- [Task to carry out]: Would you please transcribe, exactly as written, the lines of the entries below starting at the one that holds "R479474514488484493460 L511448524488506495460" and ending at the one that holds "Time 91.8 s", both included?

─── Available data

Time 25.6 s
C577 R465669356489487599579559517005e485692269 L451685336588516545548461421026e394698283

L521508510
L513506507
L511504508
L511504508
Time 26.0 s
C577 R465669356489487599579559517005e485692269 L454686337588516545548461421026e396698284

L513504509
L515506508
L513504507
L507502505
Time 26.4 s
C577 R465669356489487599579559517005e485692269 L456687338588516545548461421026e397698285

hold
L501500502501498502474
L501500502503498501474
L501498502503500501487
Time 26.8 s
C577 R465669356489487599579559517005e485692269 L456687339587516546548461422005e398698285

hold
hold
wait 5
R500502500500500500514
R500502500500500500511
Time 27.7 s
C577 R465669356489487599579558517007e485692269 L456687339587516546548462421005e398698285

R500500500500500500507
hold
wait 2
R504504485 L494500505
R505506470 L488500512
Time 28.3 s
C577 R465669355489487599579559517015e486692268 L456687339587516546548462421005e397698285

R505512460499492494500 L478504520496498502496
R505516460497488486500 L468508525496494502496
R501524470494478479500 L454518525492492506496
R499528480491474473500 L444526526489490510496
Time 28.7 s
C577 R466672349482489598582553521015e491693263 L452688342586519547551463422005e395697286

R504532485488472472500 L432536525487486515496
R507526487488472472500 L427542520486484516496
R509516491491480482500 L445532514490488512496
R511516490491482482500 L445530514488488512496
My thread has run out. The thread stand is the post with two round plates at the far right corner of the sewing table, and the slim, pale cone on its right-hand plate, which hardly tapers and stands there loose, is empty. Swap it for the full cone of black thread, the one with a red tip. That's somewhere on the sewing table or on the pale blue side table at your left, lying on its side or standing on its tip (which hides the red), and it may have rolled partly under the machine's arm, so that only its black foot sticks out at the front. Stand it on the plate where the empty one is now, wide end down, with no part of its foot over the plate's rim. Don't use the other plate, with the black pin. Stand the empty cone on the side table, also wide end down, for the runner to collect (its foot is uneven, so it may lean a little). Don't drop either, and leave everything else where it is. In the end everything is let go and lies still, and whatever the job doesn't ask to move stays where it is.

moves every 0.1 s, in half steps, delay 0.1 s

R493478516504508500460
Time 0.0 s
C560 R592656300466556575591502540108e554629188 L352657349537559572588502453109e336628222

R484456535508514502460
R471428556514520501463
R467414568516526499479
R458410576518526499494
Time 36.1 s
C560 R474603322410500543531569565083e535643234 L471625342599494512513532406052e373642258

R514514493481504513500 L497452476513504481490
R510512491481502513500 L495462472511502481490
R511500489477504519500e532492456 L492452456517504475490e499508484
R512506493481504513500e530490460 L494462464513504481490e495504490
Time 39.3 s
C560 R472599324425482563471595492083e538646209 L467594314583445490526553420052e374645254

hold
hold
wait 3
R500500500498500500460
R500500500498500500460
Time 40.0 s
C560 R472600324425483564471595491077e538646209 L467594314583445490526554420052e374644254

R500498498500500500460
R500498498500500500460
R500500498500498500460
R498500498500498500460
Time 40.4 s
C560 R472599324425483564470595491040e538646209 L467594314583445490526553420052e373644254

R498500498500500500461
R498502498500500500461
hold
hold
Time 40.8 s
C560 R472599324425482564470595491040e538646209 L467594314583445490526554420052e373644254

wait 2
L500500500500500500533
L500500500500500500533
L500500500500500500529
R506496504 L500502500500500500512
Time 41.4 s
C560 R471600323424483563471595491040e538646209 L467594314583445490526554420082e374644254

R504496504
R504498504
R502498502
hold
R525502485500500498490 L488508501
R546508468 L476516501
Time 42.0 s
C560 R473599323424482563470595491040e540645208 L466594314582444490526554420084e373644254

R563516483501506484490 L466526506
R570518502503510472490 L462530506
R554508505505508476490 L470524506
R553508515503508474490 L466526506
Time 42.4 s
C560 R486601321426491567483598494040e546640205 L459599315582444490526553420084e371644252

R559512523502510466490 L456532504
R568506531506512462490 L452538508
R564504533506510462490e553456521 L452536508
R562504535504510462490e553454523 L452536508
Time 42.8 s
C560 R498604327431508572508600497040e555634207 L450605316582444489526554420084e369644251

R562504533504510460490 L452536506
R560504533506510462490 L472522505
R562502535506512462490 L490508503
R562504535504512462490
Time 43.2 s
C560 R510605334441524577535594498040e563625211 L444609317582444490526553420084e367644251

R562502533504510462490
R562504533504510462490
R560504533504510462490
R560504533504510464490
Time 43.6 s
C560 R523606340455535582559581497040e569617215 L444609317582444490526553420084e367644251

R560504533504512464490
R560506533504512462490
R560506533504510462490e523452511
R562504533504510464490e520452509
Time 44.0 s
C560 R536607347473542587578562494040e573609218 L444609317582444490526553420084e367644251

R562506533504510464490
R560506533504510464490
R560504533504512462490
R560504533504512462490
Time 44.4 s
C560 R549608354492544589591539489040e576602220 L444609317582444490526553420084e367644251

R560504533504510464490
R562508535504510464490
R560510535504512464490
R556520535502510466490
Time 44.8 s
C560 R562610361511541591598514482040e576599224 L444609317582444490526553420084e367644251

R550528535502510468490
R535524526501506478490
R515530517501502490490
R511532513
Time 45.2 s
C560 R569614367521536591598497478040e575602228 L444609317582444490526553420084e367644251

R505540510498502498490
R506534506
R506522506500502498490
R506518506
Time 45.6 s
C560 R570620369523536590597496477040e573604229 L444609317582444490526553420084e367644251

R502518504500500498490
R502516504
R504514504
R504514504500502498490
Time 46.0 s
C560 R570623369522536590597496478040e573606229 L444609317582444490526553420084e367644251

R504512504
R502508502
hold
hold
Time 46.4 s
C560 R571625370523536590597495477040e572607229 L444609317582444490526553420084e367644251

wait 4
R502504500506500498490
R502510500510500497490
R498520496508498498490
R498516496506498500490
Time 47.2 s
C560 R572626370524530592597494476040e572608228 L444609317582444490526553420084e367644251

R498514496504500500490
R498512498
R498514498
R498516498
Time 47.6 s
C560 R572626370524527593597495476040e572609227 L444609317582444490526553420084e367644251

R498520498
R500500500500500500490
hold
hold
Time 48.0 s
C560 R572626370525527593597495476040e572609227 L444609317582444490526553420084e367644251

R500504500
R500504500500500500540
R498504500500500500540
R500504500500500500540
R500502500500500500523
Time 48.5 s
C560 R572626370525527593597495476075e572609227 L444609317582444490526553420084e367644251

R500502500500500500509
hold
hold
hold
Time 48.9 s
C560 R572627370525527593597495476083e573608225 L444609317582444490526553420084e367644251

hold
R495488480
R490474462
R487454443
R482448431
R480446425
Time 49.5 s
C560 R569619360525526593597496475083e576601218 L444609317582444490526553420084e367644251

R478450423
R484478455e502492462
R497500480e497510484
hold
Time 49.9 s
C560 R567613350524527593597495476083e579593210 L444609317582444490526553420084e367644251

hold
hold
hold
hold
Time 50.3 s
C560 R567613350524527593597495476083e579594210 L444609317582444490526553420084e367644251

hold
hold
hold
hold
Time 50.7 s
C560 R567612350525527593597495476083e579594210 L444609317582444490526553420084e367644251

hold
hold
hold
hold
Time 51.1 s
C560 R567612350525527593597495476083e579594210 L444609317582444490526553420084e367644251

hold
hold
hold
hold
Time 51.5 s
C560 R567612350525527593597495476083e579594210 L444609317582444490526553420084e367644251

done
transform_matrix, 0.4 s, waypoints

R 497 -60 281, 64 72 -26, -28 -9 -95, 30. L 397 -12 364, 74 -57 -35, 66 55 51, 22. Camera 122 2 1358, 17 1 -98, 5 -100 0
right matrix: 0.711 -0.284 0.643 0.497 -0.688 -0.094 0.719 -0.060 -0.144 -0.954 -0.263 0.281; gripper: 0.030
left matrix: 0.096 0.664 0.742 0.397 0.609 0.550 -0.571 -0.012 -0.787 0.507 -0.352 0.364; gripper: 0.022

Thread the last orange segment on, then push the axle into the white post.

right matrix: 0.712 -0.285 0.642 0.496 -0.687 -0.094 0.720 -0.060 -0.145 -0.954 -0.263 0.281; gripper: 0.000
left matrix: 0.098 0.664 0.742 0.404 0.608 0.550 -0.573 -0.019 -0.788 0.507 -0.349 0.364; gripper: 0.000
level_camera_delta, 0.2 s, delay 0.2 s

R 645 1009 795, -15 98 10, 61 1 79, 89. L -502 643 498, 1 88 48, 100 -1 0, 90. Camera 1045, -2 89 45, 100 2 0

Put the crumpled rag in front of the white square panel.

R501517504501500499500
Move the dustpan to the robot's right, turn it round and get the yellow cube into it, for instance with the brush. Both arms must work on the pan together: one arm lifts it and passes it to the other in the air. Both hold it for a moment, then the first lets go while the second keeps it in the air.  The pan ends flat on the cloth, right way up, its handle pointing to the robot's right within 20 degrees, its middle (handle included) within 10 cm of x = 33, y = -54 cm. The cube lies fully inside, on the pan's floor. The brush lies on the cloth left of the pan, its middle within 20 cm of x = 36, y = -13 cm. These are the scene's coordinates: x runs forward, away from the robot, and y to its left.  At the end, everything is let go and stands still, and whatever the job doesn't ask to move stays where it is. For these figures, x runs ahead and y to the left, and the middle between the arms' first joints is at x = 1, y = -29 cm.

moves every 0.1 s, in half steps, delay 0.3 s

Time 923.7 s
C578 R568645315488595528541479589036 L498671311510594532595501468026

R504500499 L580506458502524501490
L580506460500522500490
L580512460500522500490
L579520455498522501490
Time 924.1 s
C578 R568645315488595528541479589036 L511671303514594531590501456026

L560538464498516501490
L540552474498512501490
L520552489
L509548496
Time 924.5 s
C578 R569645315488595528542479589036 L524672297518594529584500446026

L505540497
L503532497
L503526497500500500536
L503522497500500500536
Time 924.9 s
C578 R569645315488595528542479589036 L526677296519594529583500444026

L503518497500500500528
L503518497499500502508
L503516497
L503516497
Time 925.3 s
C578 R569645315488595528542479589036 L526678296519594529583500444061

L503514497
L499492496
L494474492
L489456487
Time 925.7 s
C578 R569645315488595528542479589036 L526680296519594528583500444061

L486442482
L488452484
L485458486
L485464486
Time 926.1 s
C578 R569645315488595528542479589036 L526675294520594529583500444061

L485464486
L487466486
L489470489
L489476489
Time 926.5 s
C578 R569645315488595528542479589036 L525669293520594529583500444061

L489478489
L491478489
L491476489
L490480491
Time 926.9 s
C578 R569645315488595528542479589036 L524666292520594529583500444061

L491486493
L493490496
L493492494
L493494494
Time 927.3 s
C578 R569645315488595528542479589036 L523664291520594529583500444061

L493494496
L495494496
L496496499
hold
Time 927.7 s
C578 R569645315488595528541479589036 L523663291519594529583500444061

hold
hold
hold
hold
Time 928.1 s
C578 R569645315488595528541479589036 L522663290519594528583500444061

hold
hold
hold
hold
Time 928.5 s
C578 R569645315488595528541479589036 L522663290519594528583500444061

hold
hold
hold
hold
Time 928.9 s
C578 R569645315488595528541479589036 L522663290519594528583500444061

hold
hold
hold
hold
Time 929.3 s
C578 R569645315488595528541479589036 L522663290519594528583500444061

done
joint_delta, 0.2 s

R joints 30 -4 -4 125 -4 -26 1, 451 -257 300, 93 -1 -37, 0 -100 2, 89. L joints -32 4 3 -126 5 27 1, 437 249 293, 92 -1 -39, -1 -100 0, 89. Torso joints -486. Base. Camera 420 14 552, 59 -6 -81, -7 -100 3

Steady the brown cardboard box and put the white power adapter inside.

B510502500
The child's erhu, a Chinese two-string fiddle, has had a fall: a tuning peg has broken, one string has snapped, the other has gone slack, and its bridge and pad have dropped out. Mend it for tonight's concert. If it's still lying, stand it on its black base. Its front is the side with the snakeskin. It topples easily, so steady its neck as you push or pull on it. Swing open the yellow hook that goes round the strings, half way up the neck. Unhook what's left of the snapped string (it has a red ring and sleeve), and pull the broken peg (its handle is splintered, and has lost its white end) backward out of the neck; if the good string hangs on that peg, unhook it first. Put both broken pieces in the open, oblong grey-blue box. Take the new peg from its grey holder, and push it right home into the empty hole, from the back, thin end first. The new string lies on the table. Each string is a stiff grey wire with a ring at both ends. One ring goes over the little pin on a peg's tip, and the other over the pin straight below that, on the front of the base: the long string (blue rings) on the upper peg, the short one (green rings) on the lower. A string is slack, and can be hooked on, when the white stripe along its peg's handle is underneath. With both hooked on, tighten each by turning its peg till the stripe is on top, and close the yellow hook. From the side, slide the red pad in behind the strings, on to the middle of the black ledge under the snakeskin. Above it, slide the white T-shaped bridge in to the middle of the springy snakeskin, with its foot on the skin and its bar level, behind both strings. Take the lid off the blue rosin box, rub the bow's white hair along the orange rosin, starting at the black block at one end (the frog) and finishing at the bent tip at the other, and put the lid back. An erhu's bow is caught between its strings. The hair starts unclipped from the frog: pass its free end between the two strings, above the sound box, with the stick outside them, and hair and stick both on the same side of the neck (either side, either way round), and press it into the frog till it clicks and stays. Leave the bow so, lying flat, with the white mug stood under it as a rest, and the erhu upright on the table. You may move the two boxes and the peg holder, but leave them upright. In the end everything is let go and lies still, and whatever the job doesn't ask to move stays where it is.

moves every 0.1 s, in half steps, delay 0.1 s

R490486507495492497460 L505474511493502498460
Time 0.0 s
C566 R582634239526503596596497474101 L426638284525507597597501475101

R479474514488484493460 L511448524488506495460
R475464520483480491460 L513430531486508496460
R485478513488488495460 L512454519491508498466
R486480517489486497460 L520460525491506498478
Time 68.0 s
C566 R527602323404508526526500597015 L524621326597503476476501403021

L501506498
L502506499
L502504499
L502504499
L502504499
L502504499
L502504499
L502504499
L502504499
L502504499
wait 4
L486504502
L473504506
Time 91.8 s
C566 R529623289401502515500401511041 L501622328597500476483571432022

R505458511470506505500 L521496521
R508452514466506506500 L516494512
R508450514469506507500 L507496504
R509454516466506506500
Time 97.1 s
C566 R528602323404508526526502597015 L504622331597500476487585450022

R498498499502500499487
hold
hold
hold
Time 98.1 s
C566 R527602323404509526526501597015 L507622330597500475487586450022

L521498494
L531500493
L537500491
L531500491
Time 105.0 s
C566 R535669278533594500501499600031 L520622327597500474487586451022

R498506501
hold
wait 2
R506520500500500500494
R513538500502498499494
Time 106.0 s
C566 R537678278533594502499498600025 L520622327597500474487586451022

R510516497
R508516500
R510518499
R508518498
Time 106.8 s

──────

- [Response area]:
R479474514488484493460 L511448524488506495460
R475464520483480491460 L513430531486508496460
R485478513488488495460 L512454519491508498466
R486480517489486497460 L520460525491506498478
Time 68.0 s
C566 R527602323404508526526500597015 L524621326597503476476501403021

L501506498
L502506499
L502504499
L502504499
L502504499
L502504499
L502504499
L502504499
L502504499
L502504499
wait 4
L486504502
L473504506
Time 91.8 s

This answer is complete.